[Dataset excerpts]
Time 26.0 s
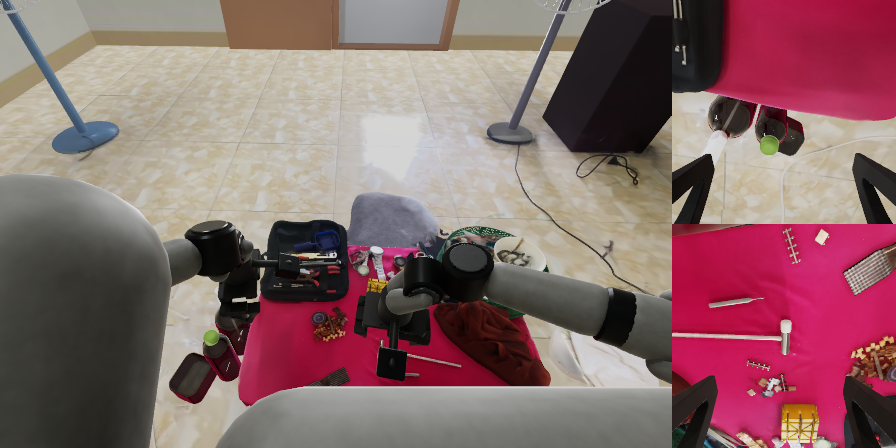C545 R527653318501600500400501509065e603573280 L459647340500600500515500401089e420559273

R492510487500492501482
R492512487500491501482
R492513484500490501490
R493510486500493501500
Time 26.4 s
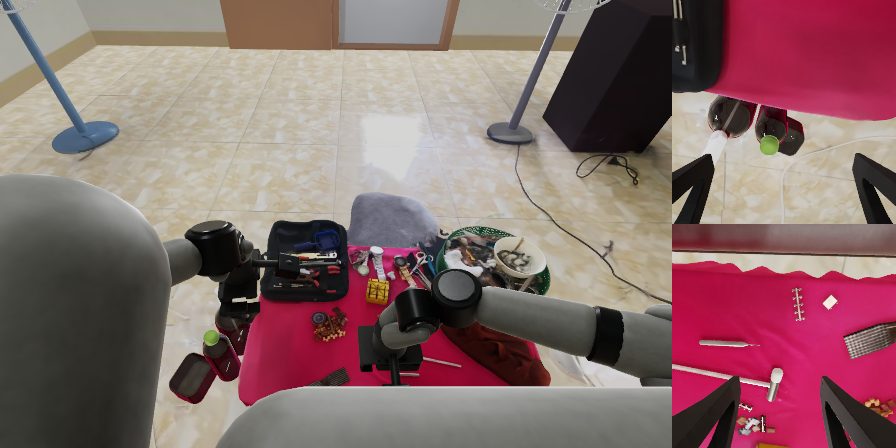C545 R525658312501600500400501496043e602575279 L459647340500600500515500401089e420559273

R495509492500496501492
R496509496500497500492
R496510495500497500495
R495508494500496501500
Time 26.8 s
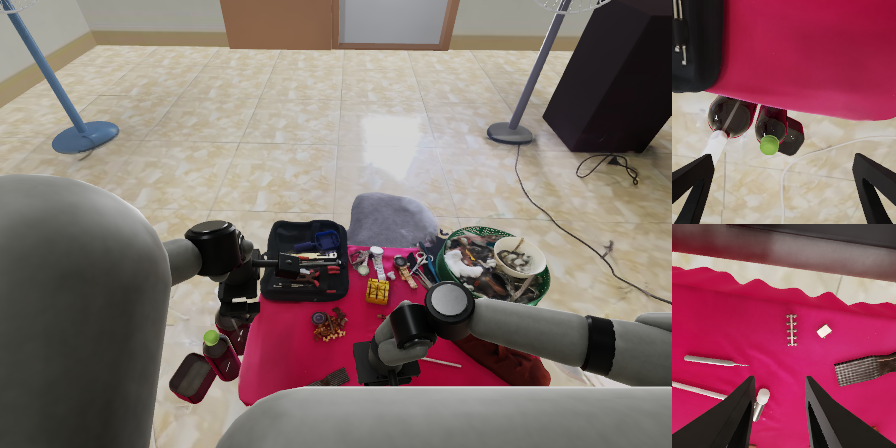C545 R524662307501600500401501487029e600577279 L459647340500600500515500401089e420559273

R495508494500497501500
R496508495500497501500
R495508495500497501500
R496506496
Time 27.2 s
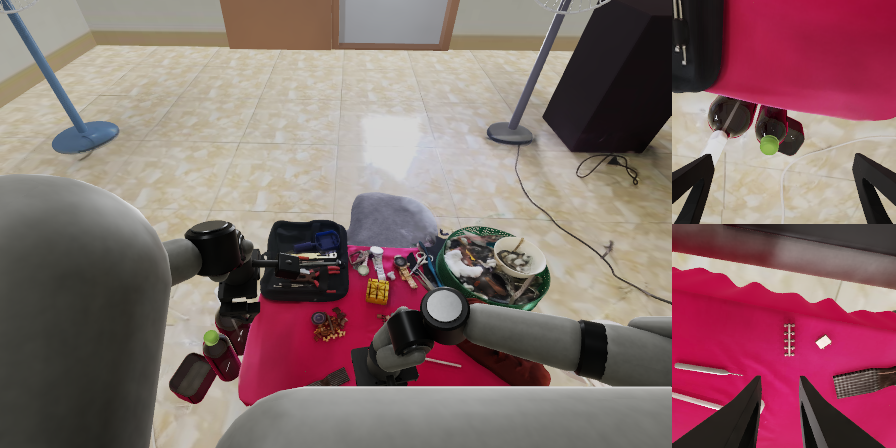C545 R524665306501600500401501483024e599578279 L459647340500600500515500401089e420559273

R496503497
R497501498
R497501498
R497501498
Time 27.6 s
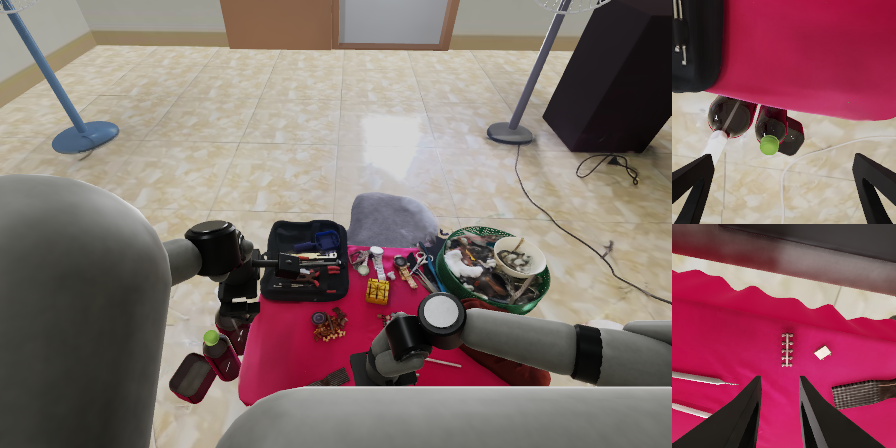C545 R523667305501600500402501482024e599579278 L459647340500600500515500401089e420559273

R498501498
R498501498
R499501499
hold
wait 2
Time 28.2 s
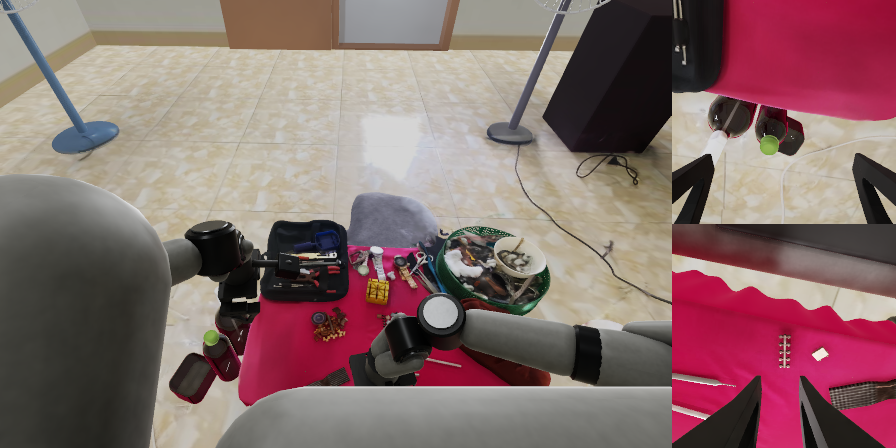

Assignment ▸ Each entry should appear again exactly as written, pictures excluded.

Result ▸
Time 26.0 s
C545 R527653318501600500400501509065e603573280 L459647340500600500515500401089e420559273

R492510487500492501482
R492512487500491501482
R492513484500490501490
R493510486500493501500
Time 26.4 s
C545 R525658312501600500400501496043e602575279 L459647340500600500515500401089e420559273

R495509492500496501492
R496509496500497500492
R496510495500497500495
R495508494500496501500
Time 26.8 s
C545 R524662307501600500401501487029e600577279 L459647340500600500515500401089e420559273

R495508494500497501500
R496508495500497501500
R495508495500497501500
R496506496
Time 27.2 s
C545 R524665306501600500401501483024e599578279 L459647340500600500515500401089e420559273

R496503497
R497501498
R497501498
R497501498
Time 27.6 s
C545 R523667305501600500402501482024e599579278 L459647340500600500515500401089e420559273

R498501498
R498501498
R499501499
hold
wait 2
Time 28.2 s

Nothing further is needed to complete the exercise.